In spite of being the entire defense network of a whole planet, the United Nations Security Force is an exceptionally modest force. This is partially on account of budgetary factors (armies are expensive) and partially for strategic reasons (if anybody wants to invade human space, defending Persephone at its current stage of development is expected to be virtually impossible anyway).
The ground component of the United Nations Security Force is kept at battalion level - the compliment is approximately 1,250 human soldiers. They are drawn from almost every United Nations member, but the largest contributors are the European Union (approximately 350 men), the Blessed Mexican Empire (approximately 300 men), and the Republic of China (approximately 200 men). These numbers vary with troop rotations and deployment.
The battalion is not fully mechanised, but because of its myriad responsibilities it has access to a number of light vehicles, mostly jeeps adapted for travel through Persephone's toxic atmosphere and wild woods. There are no frontline combat vehicles of any sort in the battalion, though it boasts approximately one hundred and twenty modern assault robots of Earth manufacture.
Air and Space Forces
Persephone must make do with a small combined air-space force. The force consists of twenty-one SF-114 Roma? air-space fighters: inexpensive models capable of operation both in space and in an atmosphere that are considered underperformers even by Earth standards.
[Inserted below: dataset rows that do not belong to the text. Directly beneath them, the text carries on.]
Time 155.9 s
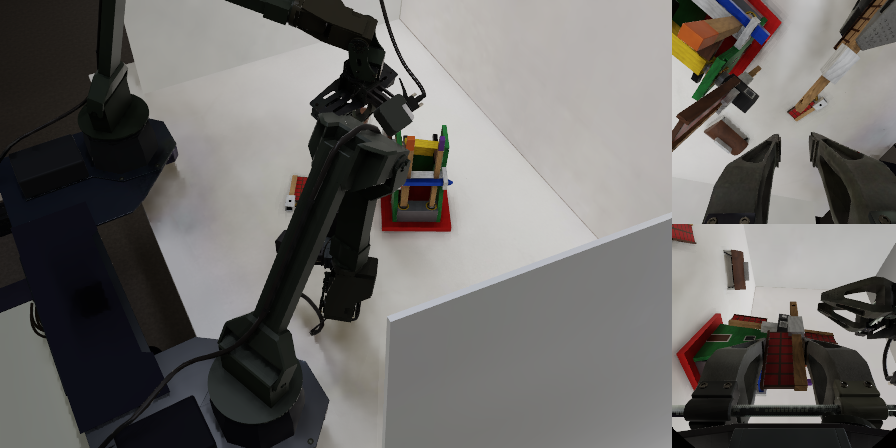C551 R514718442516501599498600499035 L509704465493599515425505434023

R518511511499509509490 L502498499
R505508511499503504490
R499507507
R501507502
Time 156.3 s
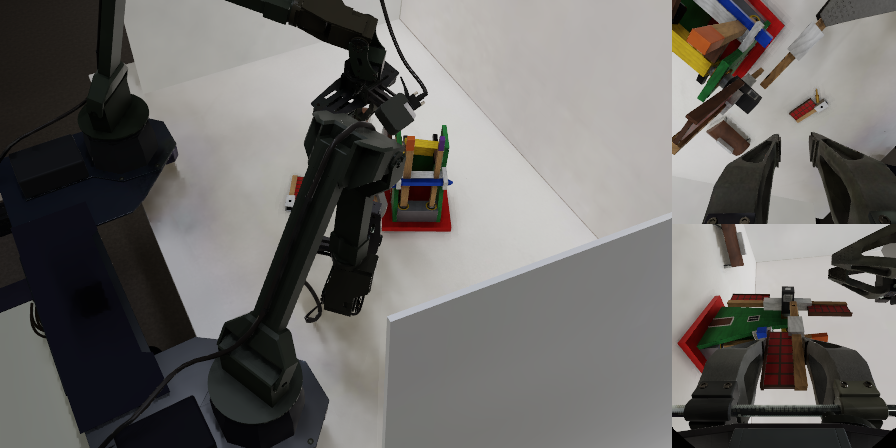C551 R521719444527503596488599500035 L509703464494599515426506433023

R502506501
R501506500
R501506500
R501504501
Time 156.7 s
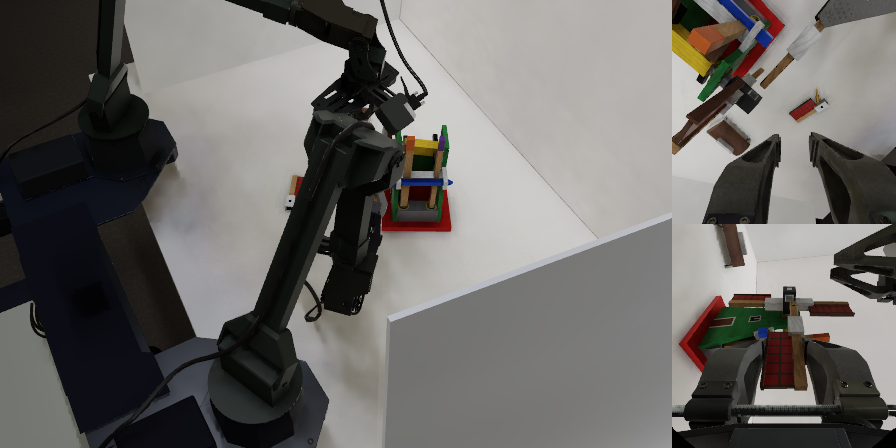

The security force also has access to two interstellar troop transports with a capacity of 125 soldiers each, one interstellar supply transport, and a variety of atmospheric and intra-system craft.
The security force has no naval component, as the colony of Persephone is far from seas and oceans. The security force headquarters are located in the SV Marco Polo?, and there are also a small number of isolated, sealed bunkers and listening posts around the planet.
Assignment to the United Nations Security Force is not glamorous, and there is little competition. A few whose careers have stalled volunteer for the assignment in hopes of breaking out of a rut and being able to impress a new set of superiors, but most are sent against their will because their home armies have no need for them.
As a result, discipline in the security force is generally bad and the calibre of soldier is very low. Moreover, the combination of soldiers from different nations and trained in different doctrines creates a nightmare of logistics, strategy, and discipline.
Officers and men for the Security Force are predominantly recruited from the constituent militaries of the United Nations. The UN tries to extensively recruit from elite units and experienced formations; the initial conception of the Security Force was of one that was small but made up of crack soldiers and pilots. The appointment of the two experienced senior officers - Valliere and Stoychanev - lent the Security Force some credibility, and their names were used prominently in advertising, as seen on the right.
The effort to recruit elite soldiers largely failed, however, and the Security Force today settles for getting anyone they can sink their teeth. This can include those with disciplinary or performance issues severe enough to be worth getting out of the way but not so severe to be worth drumming out.
A very, very few people have joined the military with the intention of joining the Security Force, but this is frowned upon by recruiters and accepted only in time of extreme manpower shortage.